This project aims to harness state-of-the-art multimodal and interaction-based analysis methods with multi-omics datasets to improve our understanding of disease mechanisms, particularly in neurodegenerative disorders, and to advance personalized diagnostics and prognostics. With the rapid growth of high-throughput technologies, researchers can now test millions of biological factors, such as gene expression levels or genetic variants, for associations with disease traits. However, traditional univariate testing—examining each factor independently—fails to detect weak or rare associations and overlooks complex, non-linear interactions among biological factors. Such limitations are especially problematic for complex diseases, which result from interactions between genetic, metabolic, and environmental factors.
Multimodal and interaction-based analysis methods offer solutions to identify optimal combinations of features drawn from multiple data modalities in relation to a measurable outcome. By applying machine learning and prior biological knowledge, these methods can efficiently explore large datasets while maintaining statistical power. Previous work has shown their utility in studying genetic variants (SNPs) and gene expression, enabling patient stratification into biologically distinct subgroups. Yet, the integration of multiple omic layers—such as genomics, transcriptomics, proteomics, and methylomics—remains underexplored.
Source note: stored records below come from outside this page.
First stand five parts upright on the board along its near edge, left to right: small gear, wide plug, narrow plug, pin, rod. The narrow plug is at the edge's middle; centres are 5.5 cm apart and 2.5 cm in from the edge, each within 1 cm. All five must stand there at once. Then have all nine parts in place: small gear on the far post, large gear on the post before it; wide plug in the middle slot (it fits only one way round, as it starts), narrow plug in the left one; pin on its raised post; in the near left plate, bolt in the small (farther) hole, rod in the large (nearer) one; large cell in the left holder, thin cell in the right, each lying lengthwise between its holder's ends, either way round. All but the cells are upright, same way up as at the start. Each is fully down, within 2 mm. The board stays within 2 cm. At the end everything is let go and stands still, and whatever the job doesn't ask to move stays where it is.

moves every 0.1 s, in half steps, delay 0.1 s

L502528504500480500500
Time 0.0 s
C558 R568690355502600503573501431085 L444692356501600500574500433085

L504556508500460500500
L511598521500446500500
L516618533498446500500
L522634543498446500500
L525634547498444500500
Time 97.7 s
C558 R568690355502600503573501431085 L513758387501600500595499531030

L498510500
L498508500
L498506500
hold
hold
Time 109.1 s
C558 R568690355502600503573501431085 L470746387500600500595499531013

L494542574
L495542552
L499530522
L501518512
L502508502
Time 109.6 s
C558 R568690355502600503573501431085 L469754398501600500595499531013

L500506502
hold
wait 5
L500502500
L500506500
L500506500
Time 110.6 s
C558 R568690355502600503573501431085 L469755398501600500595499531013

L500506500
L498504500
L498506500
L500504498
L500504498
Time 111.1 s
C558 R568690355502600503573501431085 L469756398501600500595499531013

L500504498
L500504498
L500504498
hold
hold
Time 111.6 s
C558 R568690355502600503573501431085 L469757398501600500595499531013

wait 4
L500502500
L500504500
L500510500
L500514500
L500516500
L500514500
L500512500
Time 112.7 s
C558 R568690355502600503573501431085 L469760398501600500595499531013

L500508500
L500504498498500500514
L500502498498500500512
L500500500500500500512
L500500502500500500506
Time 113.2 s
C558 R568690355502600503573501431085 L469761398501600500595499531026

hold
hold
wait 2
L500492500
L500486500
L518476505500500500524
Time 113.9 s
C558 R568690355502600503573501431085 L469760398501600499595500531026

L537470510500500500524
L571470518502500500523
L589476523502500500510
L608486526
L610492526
Using extensive multi-omics datasets from individuals with neurodegenerative diseases (including ALS, Alzheimer’s, Parkinson’s, and schizophrenia) and healthy controls, the project will develop a comprehensive pipeline for multimodal and interaction-based analysis. The goal is to uncover disease drivers, stratify patients by molecular and clinical features, and identify cross-disease mechanisms that contribute to multiple conditions. A range of machine learning and conventional statistical methods will be applied to integrate diverse biological data types. Ultimately, this work will produce a robust methodology that fully exploits complex biological data, advancing personalized medicine and offering insights applicable beyond neurodegenerative diseases.